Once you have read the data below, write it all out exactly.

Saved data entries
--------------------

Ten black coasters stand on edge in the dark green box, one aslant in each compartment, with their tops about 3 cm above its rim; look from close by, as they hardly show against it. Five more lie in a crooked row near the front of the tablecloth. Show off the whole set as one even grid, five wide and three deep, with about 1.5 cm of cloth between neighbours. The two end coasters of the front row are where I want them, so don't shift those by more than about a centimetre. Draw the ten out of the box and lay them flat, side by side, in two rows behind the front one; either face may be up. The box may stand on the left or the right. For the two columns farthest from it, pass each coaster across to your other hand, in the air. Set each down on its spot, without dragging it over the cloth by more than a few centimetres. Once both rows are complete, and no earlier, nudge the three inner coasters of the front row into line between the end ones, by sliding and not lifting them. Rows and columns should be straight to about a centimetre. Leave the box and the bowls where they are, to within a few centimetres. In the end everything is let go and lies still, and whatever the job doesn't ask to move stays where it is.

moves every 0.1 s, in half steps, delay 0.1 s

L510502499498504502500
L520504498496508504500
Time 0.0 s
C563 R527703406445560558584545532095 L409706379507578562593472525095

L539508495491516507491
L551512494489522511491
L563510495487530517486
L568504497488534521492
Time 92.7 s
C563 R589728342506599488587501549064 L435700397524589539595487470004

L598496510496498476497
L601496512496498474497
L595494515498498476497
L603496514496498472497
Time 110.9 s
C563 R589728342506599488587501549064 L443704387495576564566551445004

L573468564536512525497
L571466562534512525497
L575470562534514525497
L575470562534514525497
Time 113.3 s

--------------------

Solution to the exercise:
Ten black coasters stand on edge in the dark green box, one aslant in each compartment, with their tops about 3 cm above its rim; look from close by, as they hardly show against it. Five more lie in a crooked row near the front of the tablecloth. Show off the whole set as one even grid, five wide and three deep, with about 1.5 cm of cloth between neighbours. The two end coasters of the front row are where I want them, so don't shift those by more than about a centimetre. Draw the ten out of the box and lay them flat, side by side, in two rows behind the front one; either face may be up. The box may stand on the left or the right. For the two columns farthest from it, pass each coaster across to your other hand, in the air. Set each down on its spot, without dragging it over the cloth by more than a few centimetres. Once both rows are complete, and no earlier, nudge the three inner coasters of the front row into line between the end ones, by sliding and not lifting them. Rows and columns should be straight to about a centimetre. Leave the box and the bowls where they are, to within a few centimetres. In the end everything is let go and lies still, and whatever the job doesn't ask to move stays where it is.

moves every 0.1 s, in half steps, delay 0.1 s

L510502499498504502500
L520504498496508504500
Time 0.0 s
C563 R527703406445560558584545532095 L409706379507578562593472525095

L539508495491516507491
L551512494489522511491
L563510495487530517486
L568504497488534521492
Time 92.7 s
C563 R589728342506599488587501549064 L435700397524589539595487470004

L598496510496498476497
L601496512496498474497
L595494515498498476497
L603496514496498472497
Time 110.9 s
C563 R589728342506599488587501549064 L443704387495576564566551445004

L573468564536512525497
L571466562534512525497
L575470562534514525497
L575470562534514525497
Time 113.3 s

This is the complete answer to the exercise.